Hunger strike continues in New York’s infamous Rikers Island

Inmates have complained of indifference by officials regarding the risk of COVID-19 spread, inadequate heating during winter, lack of proper hygiene and rising violence inside the prison

January 18, 2022 by Peoples Dispatch
US prisoners strike

More than 200 detainees at New York City’s infamous Rikers Island continue their hunger strike for the 10th consecutive day. The strike began on January 8 after detainees at the Robert N. Davoren Center started refusing food served by the Department of Correction to protest the deteriorating living conditions inside the prison complex.

Inmates have complained of indifference by officials regarding the risk of COVID-19 spread, rapidly dropping temperatures inside prison cells due to inadequate heating during winter, lack of proper hygiene and cleaning, and rising violence inside the prison, among other issues. Striking detainees are also demanding the resumption of recreational time and medical visits. 

Despite the city spending close to USD 556,000 per prisoner in Rikers’ Island, the deteriorating conditions in the complex led to 16 custodial deaths in 2021 alone. The prison complex faced multiple crises including a strike by prison guards and officials in the middle of a staff shortage, a COVID-19 outbreak infecting hundreds, and multiple fires, making last year the deadliest since 2013.

In an interview with NPR, Alice Fontier, managing director of the Neighborhood Defender Service of Harlem, one of several groups advocating for decarceration and shutting down the prison complex, said that the conditions in the island “have been deteriorating for the last several months.”

“There are very few officers working on the units, which means that, you know, the incarcerated people are left to fend for themselves. So safety and security are all but gone,” said Fontier.

The staffing shortage, partly because of low recruitment in the past several years, is exacerbated by the correctional officers’ concerted actions against scrutiny from city officials in cases where they call in sick or take leave in large numbers affecting essential services inside the prisons.

The island houses some of the key prison complexes of New York City, with a combined capacity of holding anywhere between 10,000 to 15,000 detainees a day. But as the crises spiraled since the outbreak of the pandemic, the numbers have come down to between 4,000 to 6,000 detainees per day.

An overwhelming majority of the detainees are being held in pre-trial detention, which is also common for most of the city’s prison systems. As per data published by the Vera Institute for Justice from the New York City Open Data Website, 81.8% of jailed people in the city were pre-trial detained as of October 8, 2021.

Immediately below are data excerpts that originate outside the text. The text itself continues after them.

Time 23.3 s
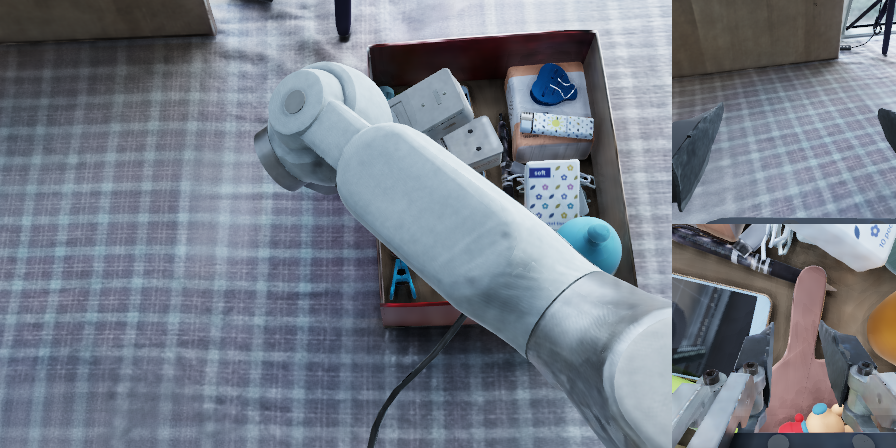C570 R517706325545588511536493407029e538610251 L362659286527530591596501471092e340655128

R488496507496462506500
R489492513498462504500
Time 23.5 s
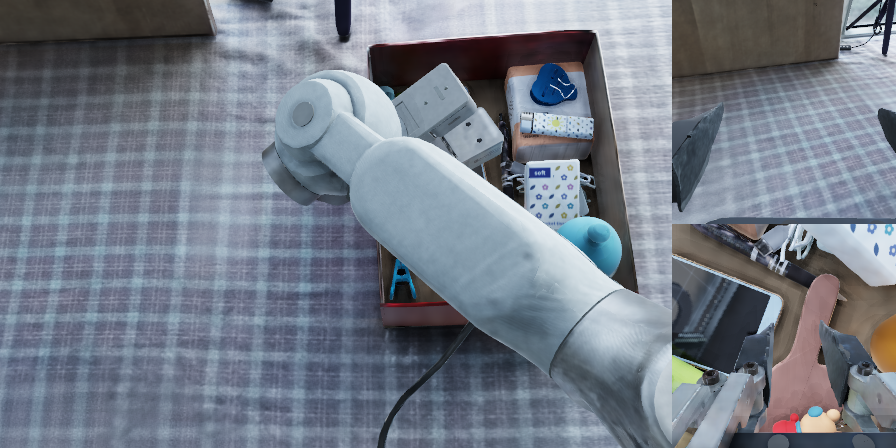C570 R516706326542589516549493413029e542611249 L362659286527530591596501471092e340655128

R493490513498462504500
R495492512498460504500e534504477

Also Read: Death toll in infamous New York prison reaches 11 this year as crisis spirals

Even before the pandemic, the prison complex was ridden with issues such as staffing shortages, high levels of violence, and harsh living conditions. The pandemic only exacerbated the situation. Despite early release of hundreds of inmates in 2020 and 2021 under consideration of the pandemic, thousands of unvaccinated and at-risk people continue to be admitted and detained in the island.

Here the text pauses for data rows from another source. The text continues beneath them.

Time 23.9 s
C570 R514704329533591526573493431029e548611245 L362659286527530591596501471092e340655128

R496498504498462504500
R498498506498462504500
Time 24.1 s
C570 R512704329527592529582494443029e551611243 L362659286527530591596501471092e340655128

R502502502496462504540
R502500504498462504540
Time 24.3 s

The Omicron-induced surge has brought the number of infections inside the prison to over 370 in the past few weeks, with case positivity rate climbing up as high as 17% in the last week of December. At the same time, only close to 38% of the inmates were fully vaccinated, creating conditions that prompted state legislators who visited the jail in September 2021 to call the complex “horror island”.

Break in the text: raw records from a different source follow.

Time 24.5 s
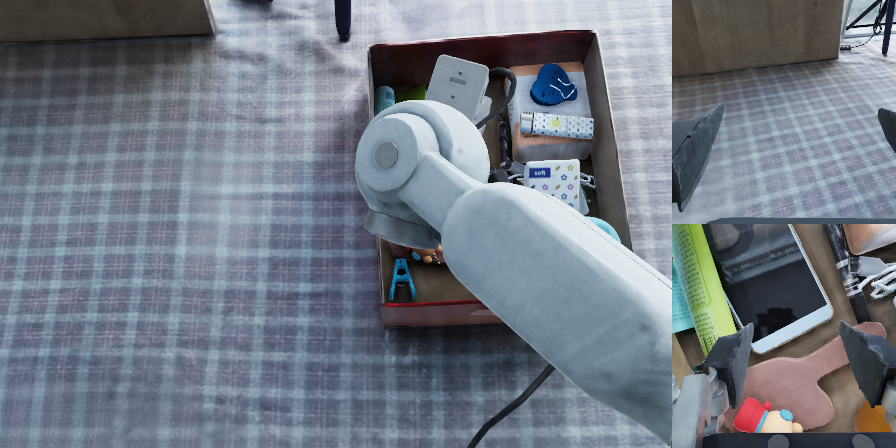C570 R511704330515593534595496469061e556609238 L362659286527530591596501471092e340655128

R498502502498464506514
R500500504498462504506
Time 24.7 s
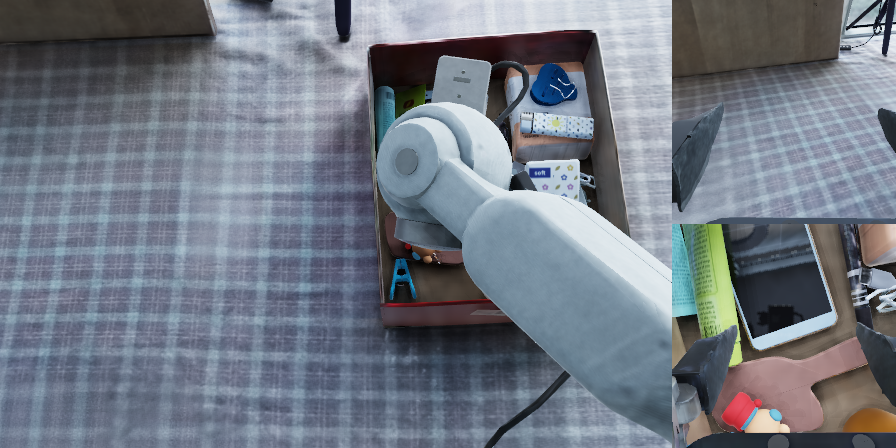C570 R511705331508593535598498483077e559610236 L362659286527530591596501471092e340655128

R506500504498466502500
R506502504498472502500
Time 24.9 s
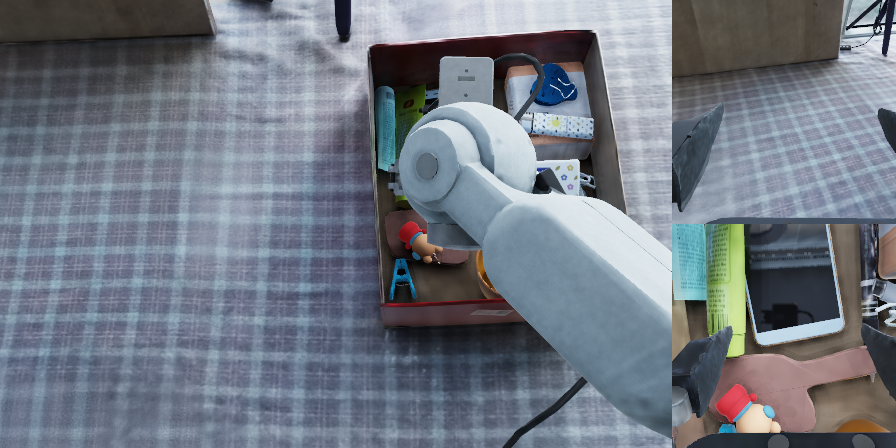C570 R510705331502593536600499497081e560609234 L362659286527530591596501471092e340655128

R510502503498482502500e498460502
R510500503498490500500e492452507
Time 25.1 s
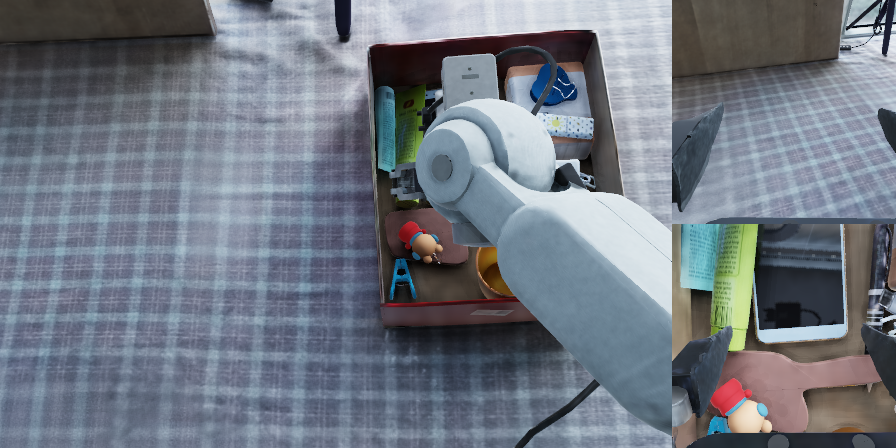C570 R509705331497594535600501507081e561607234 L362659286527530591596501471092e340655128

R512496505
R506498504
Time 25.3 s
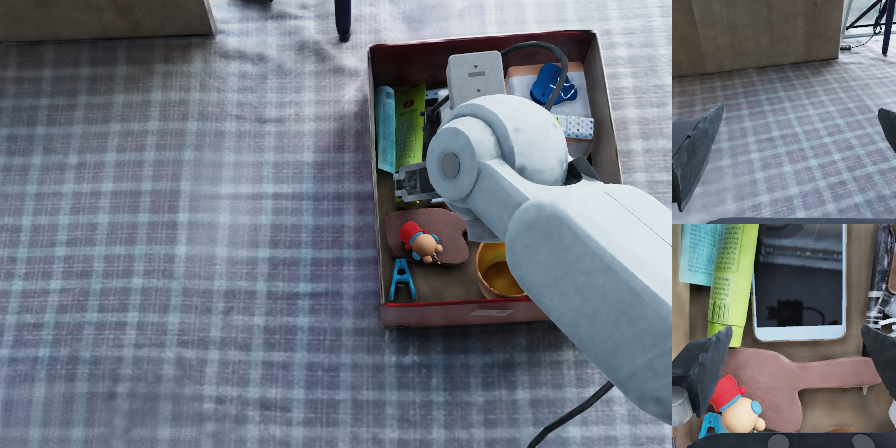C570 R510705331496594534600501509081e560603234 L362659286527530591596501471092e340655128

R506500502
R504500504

NYC’s recently elected mayor Eric Adams has maintained silence on the matter, with the city administration’s Department of Corrections releasing a statement last week arguing that there is no hunger strike and that detainees are only refusing food from services run by the department. The department also insisted that inmates were sharing commissary food, but is yet to release any response on the striking inmates’ condition.

On the other hand, prison officials are taking retributive measures against the strike organizers. One of the strike leaders, Earvin Bowins, is confirmed to have been abruptly transferred to another facility in the island.

Mayor Adams has conceded to several demands by the Correction Captains Association, the union representing correctional officers, including replacing the city commissioner of the Department of Corrections earlier this month. He in turn rolled back restrictions on sick leaves and also expelled the department’s chief internal investigator who has been dealing with over 2,000 discipline cases against prison officials.

Joanne Page of the Fortune Society, an organization working for prison reforms in the city, in a recent op-ed criticized both the mayor and the prison officials’ union for shielding those causing neglect of the inmates.

“The lessons learned by those people at Rikers who are put into a situation of predator or prey is a formula for unleashing violence into our most vulnerable neighborhoods and must be corrected,” Page argued.

Activists and some local politicians have been calling for the shut down of the complex for years. Both the state and city administrations had announced in 2019 that the island prison complex would be closed by 2026. But despite bail reforms and other measures to cut down the number of inmates, the crisis in the island has only grown.